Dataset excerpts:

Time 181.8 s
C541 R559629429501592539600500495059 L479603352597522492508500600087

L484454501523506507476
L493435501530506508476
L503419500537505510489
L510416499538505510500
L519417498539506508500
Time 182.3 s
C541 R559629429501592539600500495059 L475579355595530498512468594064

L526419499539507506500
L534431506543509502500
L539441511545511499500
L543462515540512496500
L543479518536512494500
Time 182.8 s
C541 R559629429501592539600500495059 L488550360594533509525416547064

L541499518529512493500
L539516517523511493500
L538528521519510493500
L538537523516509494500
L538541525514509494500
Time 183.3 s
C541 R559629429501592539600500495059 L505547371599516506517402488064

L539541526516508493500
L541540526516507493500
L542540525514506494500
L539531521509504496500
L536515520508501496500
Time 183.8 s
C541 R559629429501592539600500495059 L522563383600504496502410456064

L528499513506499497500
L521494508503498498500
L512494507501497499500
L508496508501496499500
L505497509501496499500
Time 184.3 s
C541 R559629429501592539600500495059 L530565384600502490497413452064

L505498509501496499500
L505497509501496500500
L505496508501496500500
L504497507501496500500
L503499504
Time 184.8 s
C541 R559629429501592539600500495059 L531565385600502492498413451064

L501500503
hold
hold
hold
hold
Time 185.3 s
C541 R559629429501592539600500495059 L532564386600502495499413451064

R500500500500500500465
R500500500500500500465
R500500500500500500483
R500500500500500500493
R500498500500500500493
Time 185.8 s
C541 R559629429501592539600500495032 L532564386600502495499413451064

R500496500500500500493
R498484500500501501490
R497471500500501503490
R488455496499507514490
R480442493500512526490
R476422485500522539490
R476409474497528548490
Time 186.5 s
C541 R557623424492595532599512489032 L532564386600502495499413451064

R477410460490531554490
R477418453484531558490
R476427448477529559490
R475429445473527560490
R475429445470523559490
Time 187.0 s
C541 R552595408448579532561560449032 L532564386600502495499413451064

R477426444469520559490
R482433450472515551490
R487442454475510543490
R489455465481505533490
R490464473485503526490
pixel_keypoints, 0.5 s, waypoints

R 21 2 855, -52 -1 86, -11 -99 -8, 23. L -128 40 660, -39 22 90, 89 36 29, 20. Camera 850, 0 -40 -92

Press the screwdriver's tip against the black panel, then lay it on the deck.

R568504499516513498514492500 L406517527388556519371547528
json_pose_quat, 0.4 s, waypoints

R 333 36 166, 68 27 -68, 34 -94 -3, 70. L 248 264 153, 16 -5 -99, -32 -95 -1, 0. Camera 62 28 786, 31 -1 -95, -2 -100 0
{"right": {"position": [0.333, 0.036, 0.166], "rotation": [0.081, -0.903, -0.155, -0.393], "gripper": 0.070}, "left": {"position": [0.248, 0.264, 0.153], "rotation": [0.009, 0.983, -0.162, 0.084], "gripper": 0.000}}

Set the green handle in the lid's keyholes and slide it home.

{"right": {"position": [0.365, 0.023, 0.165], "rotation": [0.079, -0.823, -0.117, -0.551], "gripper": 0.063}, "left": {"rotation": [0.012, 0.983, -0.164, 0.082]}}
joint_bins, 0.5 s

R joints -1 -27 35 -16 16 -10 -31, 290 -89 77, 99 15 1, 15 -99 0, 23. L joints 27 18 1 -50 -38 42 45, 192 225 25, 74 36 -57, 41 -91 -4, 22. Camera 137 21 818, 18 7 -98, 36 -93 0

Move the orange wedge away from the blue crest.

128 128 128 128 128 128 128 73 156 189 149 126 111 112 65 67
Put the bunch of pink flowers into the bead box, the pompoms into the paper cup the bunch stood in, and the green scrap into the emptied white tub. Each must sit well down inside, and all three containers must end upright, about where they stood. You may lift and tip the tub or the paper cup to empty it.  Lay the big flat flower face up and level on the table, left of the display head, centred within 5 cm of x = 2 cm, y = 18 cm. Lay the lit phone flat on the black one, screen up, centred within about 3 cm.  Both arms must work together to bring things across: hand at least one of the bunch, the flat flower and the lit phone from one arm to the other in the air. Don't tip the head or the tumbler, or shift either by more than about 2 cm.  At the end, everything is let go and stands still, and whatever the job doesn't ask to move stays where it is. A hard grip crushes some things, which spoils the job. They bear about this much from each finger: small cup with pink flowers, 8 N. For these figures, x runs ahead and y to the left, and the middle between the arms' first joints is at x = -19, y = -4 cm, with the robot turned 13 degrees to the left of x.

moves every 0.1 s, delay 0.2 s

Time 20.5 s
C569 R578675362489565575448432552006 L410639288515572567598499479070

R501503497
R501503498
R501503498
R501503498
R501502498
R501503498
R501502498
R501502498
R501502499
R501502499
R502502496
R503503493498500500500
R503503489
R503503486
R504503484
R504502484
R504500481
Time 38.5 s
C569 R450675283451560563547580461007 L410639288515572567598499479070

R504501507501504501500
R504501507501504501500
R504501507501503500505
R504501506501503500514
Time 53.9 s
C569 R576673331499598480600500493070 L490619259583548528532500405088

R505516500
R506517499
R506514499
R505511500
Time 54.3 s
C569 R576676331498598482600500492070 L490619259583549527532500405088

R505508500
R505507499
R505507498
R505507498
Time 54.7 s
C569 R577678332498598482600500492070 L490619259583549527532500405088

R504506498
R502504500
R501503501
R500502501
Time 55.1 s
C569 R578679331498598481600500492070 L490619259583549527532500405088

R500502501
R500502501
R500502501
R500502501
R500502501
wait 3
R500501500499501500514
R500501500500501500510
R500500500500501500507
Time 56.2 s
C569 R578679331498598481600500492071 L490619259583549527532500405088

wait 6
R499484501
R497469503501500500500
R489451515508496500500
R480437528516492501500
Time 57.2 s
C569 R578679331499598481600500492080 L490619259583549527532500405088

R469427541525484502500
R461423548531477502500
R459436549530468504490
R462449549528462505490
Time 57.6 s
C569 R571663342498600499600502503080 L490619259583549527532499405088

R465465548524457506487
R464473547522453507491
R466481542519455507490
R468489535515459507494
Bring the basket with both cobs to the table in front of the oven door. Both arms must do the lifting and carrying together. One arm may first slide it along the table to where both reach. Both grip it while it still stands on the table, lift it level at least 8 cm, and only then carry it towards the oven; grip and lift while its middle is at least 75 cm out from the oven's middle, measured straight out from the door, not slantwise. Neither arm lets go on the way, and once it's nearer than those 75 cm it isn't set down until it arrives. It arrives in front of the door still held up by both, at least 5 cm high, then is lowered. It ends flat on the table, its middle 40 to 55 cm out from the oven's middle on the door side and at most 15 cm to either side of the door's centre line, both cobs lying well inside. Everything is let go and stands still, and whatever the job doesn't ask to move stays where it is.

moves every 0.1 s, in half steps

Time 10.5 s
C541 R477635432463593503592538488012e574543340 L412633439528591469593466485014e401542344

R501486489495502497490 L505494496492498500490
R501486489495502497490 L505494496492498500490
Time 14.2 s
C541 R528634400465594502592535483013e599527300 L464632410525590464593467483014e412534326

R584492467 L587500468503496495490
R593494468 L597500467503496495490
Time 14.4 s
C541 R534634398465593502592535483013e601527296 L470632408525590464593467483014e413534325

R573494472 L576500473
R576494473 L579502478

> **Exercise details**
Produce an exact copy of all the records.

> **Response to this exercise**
Time 181.8 s
C541 R559629429501592539600500495059 L479603352597522492508500600087

L484454501523506507476
L493435501530506508476
L503419500537505510489
L510416499538505510500
L519417498539506508500
Time 182.3 s
C541 R559629429501592539600500495059 L475579355595530498512468594064

L526419499539507506500
L534431506543509502500
L539441511545511499500
L543462515540512496500
L543479518536512494500
Time 182.8 s
C541 R559629429501592539600500495059 L488550360594533509525416547064

L541499518529512493500
L539516517523511493500
L538528521519510493500
L538537523516509494500
L538541525514509494500
Time 183.3 s
C541 R559629429501592539600500495059 L505547371599516506517402488064

L539541526516508493500
L541540526516507493500
L542540525514506494500
L539531521509504496500
L536515520508501496500
Time 183.8 s
C541 R559629429501592539600500495059 L522563383600504496502410456064

L528499513506499497500
L521494508503498498500
L512494507501497499500
L508496508501496499500
L505497509501496499500
Time 184.3 s
C541 R559629429501592539600500495059 L530565384600502490497413452064

L505498509501496499500
L505497509501496500500
L505496508501496500500
L504497507501496500500
L503499504
Time 184.8 s
C541 R559629429501592539600500495059 L531565385600502492498413451064

L501500503
hold
hold
hold
hold
Time 185.3 s
C541 R559629429501592539600500495059 L532564386600502495499413451064

R500500500500500500465
R500500500500500500465
R500500500500500500483
R500500500500500500493
R500498500500500500493
Time 185.8 s
C541 R559629429501592539600500495032 L532564386600502495499413451064

R500496500500500500493
R498484500500501501490
R497471500500501503490
R488455496499507514490
R480442493500512526490
R476422485500522539490
R476409474497528548490
Time 186.5 s
C541 R557623424492595532599512489032 L532564386600502495499413451064

R477410460490531554490
R477418453484531558490
R476427448477529559490
R475429445473527560490
R475429445470523559490
Time 187.0 s
C541 R552595408448579532561560449032 L532564386600502495499413451064

R477426444469520559490
R482433450472515551490
R487442454475510543490
R489455465481505533490
R490464473485503526490
pixel_keypoints, 0.5 s, waypoints

R 21 2 855, -52 -1 86, -11 -99 -8, 23. L -128 40 660, -39 22 90, 89 36 29, 20. Camera 850, 0 -40 -92

Press the screwdriver's tip against the black panel, then lay it on the deck.

R568504499516513498514492500 L406517527388556519371547528
json_pose_quat, 0.4 s, waypoints

R 333 36 166, 68 27 -68, 34 -94 -3, 70. L 248 264 153, 16 -5 -99, -32 -95 -1, 0. Camera 62 28 786, 31 -1 -95, -2 -100 0
{"right": {"position": [0.333, 0.036, 0.166], "rotation": [0.081, -0.903, -0.155, -0.393], "gripper": 0.070}, "left": {"position": [0.248, 0.264, 0.153], "rotation": [0.009, 0.983, -0.162, 0.084], "gripper": 0.000}}

Set the green handle in the lid's keyholes and slide it home.

{"right": {"position": [0.365, 0.023, 0.165], "rotation": [0.079, -0.823, -0.117, -0.551], "gripper": 0.063}, "left": {"rotation": [0.012, 0.983, -0.164, 0.082]}}
joint_bins, 0.5 s

R joints -1 -27 35 -16 16 -10 -31, 290 -89 77, 99 15 1, 15 -99 0, 23. L joints 27 18 1 -50 -38 42 45, 192 225 25, 74 36 -57, 41 -91 -4, 22. Camera 137 21 818, 18 7 -98, 36 -93 0

Move the orange wedge away from the blue crest.

128 128 128 128 128 128 128 73 156 189 149 126 111 112 65 67
Put the bunch of pink flowers into the bead box, the pompoms into the paper cup the bunch stood in, and the green scrap into the emptied white tub. Each must sit well down inside, and all three containers must end upright, about where they stood. You may lift and tip the tub or the paper cup to empty it.  Lay the big flat flower face up and level on the table, left of the display head, centred within 5 cm of x = 2 cm, y = 18 cm. Lay the lit phone flat on the black one, screen up, centred within about 3 cm.  Both arms must work together to bring things across: hand at least one of the bunch, the flat flower and the lit phone from one arm to the other in the air. Don't tip the head or the tumbler, or shift either by more than about 2 cm.  At the end, everything is let go and stands still, and whatever the job doesn't ask to move stays where it is. A hard grip crushes some things, which spoils the job. They bear about this much from each finger: small cup with pink flowers, 8 N. For these figures, x runs ahead and y to the left, and the middle between the arms' first joints is at x = -19, y = -4 cm, with the robot turned 13 degrees to the left of x.

moves every 0.1 s, delay 0.2 s

Time 20.5 s
C569 R578675362489565575448432552006 L410639288515572567598499479070

R501503497
R501503498
R501503498
R501503498
R501502498
R501503498
R501502498
R501502498
R501502499
R501502499
R502502496
R503503493498500500500
R503503489
R503503486
R504503484
R504502484
R504500481
Time 38.5 s
C569 R450675283451560563547580461007 L410639288515572567598499479070

R504501507501504501500
R504501507501504501500
R504501507501503500505
R504501506501503500514
Time 53.9 s
C569 R576673331499598480600500493070 L490619259583548528532500405088

R505516500
R506517499
R506514499
R505511500
Time 54.3 s
C569 R576676331498598482600500492070 L490619259583549527532500405088

R505508500
R505507499
R505507498
R505507498
Time 54.7 s
C569 R577678332498598482600500492070 L490619259583549527532500405088

R504506498
R502504500
R501503501
R500502501
Time 55.1 s
C569 R578679331498598481600500492070 L490619259583549527532500405088

R500502501
R500502501
R500502501
R500502501
R500502501
wait 3
R500501500499501500514
R500501500500501500510
R500500500500501500507
Time 56.2 s
C569 R578679331498598481600500492071 L490619259583549527532500405088

wait 6
R499484501
R497469503501500500500
R489451515508496500500
R480437528516492501500
Time 57.2 s
C569 R578679331499598481600500492080 L490619259583549527532500405088

R469427541525484502500
R461423548531477502500
R459436549530468504490
R462449549528462505490
Time 57.6 s
C569 R571663342498600499600502503080 L490619259583549527532499405088

R465465548524457506487
R464473547522453507491
R466481542519455507490
R468489535515459507494
Bring the basket with both cobs to the table in front of the oven door. Both arms must do the lifting and carrying together. One arm may first slide it along the table to where both reach. Both grip it while it still stands on the table, lift it level at least 8 cm, and only then carry it towards the oven; grip and lift while its middle is at least 75 cm out from the oven's middle, measured straight out from the door, not slantwise. Neither arm lets go on the way, and once it's nearer than those 75 cm it isn't set down until it arrives. It arrives in front of the door still held up by both, at least 5 cm high, then is lowered. It ends flat on the table, its middle 40 to 55 cm out from the oven's middle on the door side and at most 15 cm to either side of the door's centre line, both cobs lying well inside. Everything is let go and stands still, and whatever the job doesn't ask to move stays where it is.

moves every 0.1 s, in half steps

Time 10.5 s
C541 R477635432463593503592538488012e574543340 L412633439528591469593466485014e401542344

R501486489495502497490 L505494496492498500490
R501486489495502497490 L505494496492498500490
Time 14.2 s
C541 R528634400465594502592535483013e599527300 L464632410525590464593467483014e412534326

R584492467 L587500468503496495490
R593494468 L597500467503496495490
Time 14.4 s
C541 R534634398465593502592535483013e601527296 L470632408525590464593467483014e413534325

R573494472 L576500473
R576494473 L579502478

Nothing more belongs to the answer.